Warning: proposed sale of the TLD puts .ORG registrant data at risk

UPDATE: (1 May, 2020) Following widespread community calls, ICANN’s board voted to reject the proposed sale of the .ORG domain to private equity firm Ethos Capital.

The proposed sale of the .ORG top-level domain (TLD) presents a risk of governance over sensitive data that society cannot afford to take. Prior to the adoption and implementation of the General Data Protection Regulation (GDPR) in Europe, information related to the registration of domains, including the personal details, names, phone numbers, and addresses of individuals, was published online in the WHOIS database. It was generally agreed at the time that such information should not be publicly available, although there was considerable disagreement over how much information should, or could, remain public.

Through the use of registrant data  — which includes personal information of journalists, activists, and human rights defenders who have registered .ORG domains — it is possible to conduct many forms of harassment online, and that harassment can of course become physical off the internet. As is often the case, members of civil society are particularly vulnerable in this regard. The human rights protection work many of us perform can put us at odds with nation states.                 

After the GDPR entered into force, civil society organizations have been better protected. The sensitive personal contact information is no longer publicly available online, and the registration database itself has been securely retained within civil society, controlled by the Public Interest Registry (PIR) under the Internet Society (ISOC). To have ongoing access to the sensitive personal registration data of .ORG domain registrants, an adversary would either have to have a mole in the employ of ISOC, or convince ISOC to sell them the TLD.        

This is one of the reasons why I am opposed to the sale by ISOC of the .ORG TLD to Ethos Capital. I am concerned about the misuse of this registration information. In this age of user data serving as the fundamental currency traded by tech companies as the basis of their business models, it is not a stretch to imagine Ethos Capital planning to sell the data to third parties, whether companies like data brokers or even governments. There are certainly entities that would pay for such information, which is arguably some of the most detailed relating to online civic space. 

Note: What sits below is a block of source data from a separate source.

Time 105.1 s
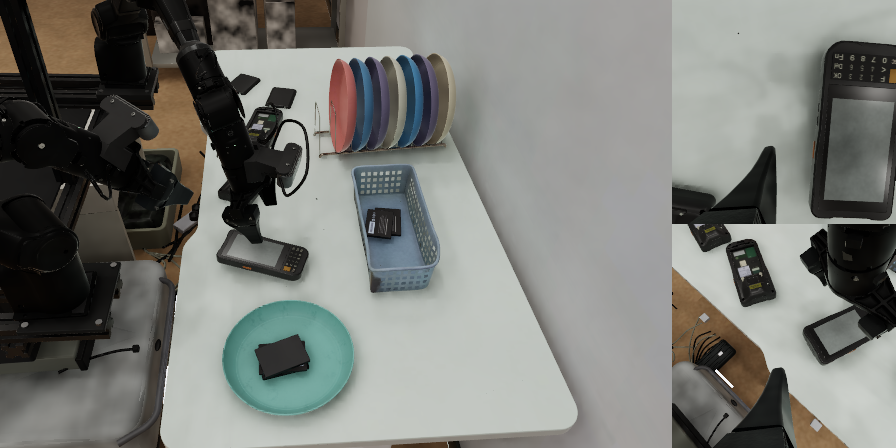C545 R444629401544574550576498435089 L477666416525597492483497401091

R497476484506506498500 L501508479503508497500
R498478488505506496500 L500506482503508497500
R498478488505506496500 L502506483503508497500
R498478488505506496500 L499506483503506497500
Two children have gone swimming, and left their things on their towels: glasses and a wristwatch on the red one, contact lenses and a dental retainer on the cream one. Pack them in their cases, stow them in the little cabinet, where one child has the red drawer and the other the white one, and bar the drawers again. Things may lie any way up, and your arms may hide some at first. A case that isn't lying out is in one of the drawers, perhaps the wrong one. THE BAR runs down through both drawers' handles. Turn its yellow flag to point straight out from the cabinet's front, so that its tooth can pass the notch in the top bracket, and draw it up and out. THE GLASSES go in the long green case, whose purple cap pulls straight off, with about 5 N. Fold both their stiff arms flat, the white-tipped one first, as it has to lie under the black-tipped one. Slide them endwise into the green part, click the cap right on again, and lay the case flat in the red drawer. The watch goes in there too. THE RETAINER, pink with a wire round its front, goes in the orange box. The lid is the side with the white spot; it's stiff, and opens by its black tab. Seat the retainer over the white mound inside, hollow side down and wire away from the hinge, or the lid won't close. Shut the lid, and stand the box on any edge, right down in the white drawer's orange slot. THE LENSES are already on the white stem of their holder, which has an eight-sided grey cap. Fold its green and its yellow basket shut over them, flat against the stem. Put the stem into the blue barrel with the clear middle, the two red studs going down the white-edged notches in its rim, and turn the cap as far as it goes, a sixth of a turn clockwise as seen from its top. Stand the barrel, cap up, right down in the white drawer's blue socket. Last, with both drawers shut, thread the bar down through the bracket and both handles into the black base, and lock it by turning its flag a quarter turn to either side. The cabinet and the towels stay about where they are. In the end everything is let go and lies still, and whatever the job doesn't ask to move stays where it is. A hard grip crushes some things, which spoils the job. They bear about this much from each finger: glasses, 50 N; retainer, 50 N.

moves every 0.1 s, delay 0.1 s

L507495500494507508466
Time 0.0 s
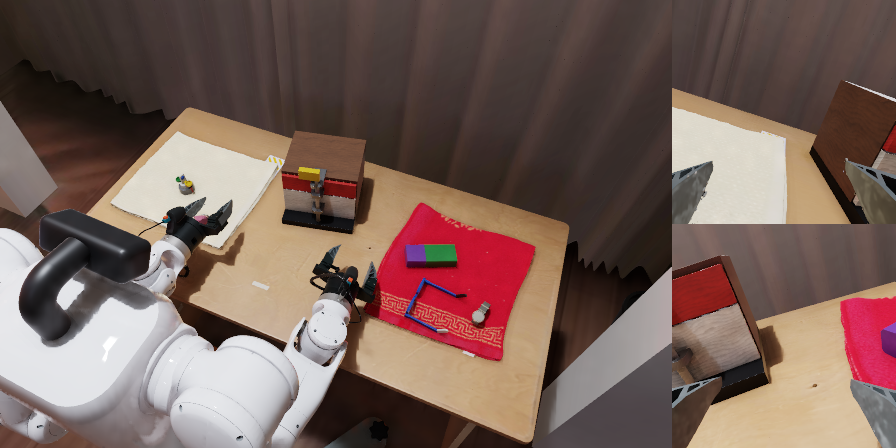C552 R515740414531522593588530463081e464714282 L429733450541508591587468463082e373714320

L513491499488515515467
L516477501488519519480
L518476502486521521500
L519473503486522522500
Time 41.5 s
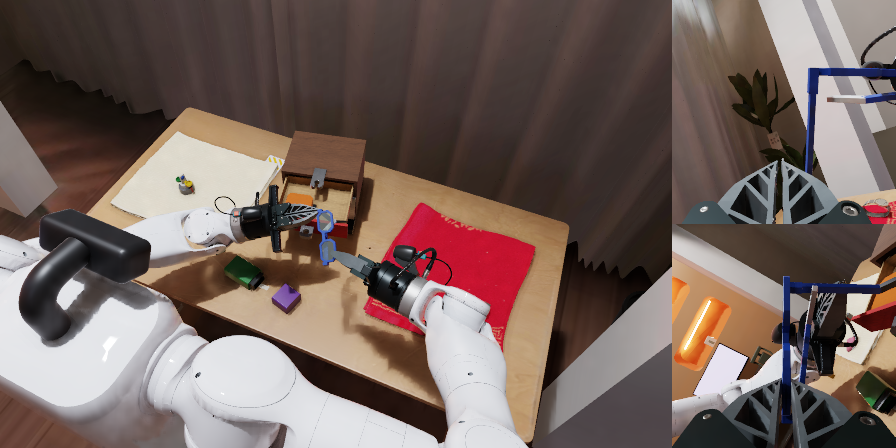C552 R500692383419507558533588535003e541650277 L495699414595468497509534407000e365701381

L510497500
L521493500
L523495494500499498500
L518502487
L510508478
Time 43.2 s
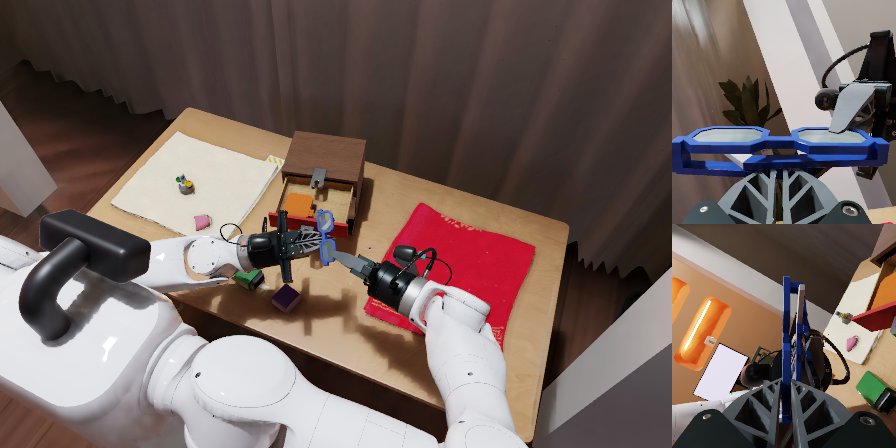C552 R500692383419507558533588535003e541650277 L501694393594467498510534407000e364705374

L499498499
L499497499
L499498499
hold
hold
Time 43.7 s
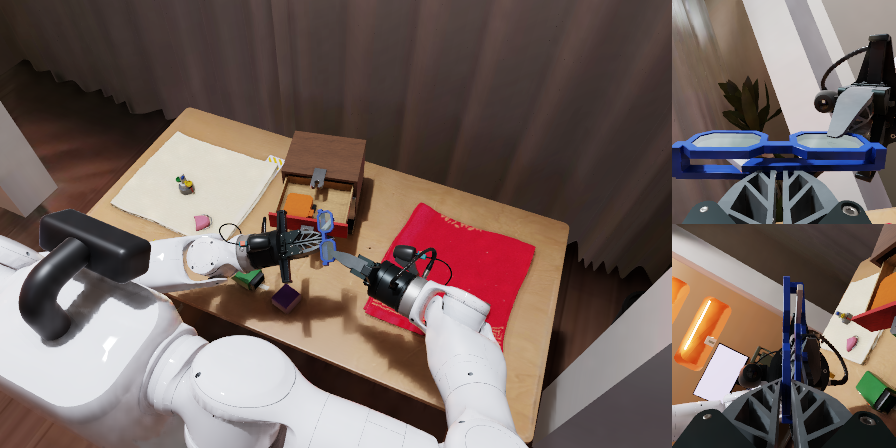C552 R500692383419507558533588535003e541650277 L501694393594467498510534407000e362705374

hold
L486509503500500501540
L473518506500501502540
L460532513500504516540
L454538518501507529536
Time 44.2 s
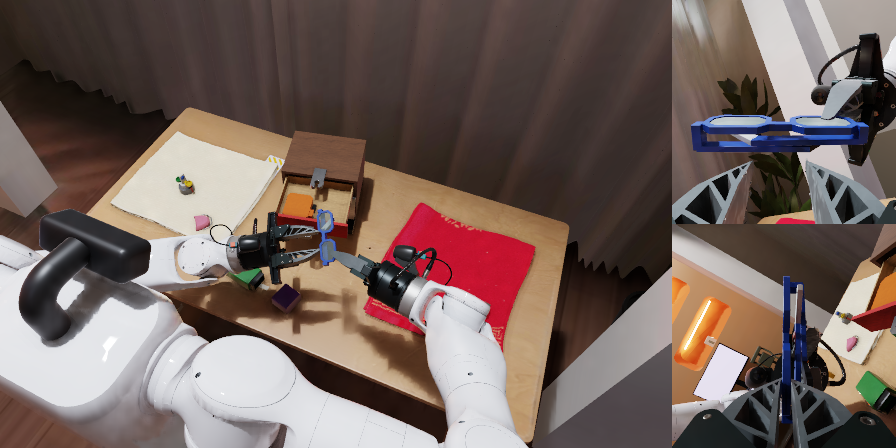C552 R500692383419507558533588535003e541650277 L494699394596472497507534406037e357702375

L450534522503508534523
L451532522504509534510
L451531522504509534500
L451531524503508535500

There are several scenarios that could play out, which I briefly outline below. Ethos or future owners could:

Map civil society for targeting, repression, or censorship. Using the data, it would be possible to map online civic space for nefarious purposes. Given the importance of an online presence for civil society organizations, this directory would likely be more accurate than others that could be made from alternative information sources. A regime that wants to implement a police state would be able to map all the civil society organizations within its borders, and use it to quickly round up the staff, to add all the domains to their network censorship mechanisms, and so on.

Sell information about .ORG registrants to repressive governments. Ethos Capital could do deals with certain nation states to provide information on registrants, or to implement extreme vetting for registrants of that country, to increase the difficulty for citizens to register .ORG domains.

Raise prices to make it harder for civil society to speak and organize online. They could also raise the prices for .ORG domains, particularly in certain countries, perhaps on request from nation states, to price citizens out of the market for free expression. Civil society in the developing world is particularly vulnerable to increases in domain pricing.                         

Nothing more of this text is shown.